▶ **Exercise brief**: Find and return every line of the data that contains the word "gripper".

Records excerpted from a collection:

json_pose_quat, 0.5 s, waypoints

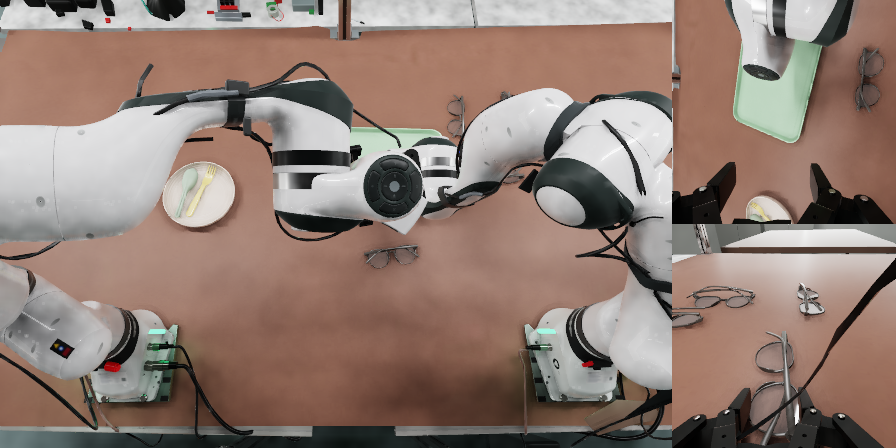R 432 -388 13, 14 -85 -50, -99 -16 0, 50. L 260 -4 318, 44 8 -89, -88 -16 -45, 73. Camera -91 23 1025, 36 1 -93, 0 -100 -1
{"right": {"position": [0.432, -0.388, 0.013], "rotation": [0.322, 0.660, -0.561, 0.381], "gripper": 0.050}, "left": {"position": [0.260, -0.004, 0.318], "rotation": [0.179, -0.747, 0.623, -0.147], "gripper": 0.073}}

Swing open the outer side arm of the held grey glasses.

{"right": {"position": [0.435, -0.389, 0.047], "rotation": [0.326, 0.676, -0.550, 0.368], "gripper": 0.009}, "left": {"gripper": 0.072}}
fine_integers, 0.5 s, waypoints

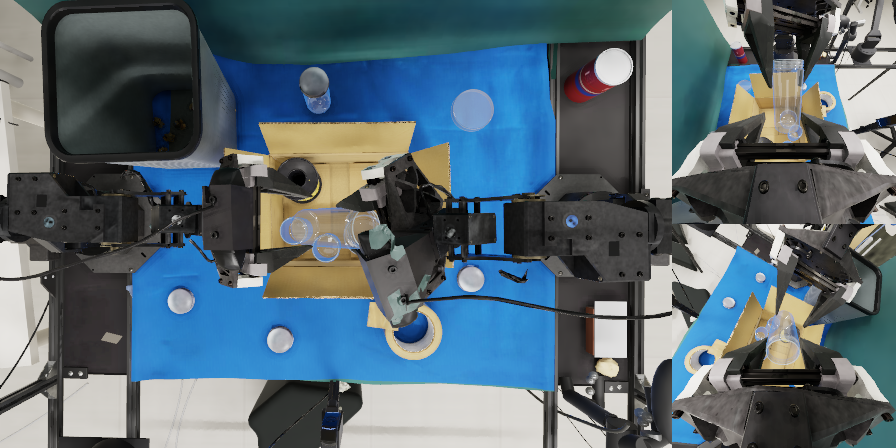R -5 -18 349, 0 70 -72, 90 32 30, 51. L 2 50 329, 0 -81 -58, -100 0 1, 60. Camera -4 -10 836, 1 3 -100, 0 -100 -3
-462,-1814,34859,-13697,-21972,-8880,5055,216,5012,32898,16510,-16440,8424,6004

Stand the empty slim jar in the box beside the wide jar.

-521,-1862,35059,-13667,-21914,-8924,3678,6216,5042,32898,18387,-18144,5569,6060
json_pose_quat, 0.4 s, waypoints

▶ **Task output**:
{"right": {"position": [0.432, -0.388, 0.013], "rotation": [0.322, 0.660, -0.561, 0.381], "gripper": 0.050}, "left": {"position": [0.260, -0.004, 0.318], "rotation": [0.179, -0.747, 0.623, -0.147], "gripper": 0.073}}
{"right": {"position": [0.435, -0.389, 0.047], "rotation": [0.326, 0.676, -0.550, 0.368], "gripper": 0.009}, "left": {"gripper": 0.072}}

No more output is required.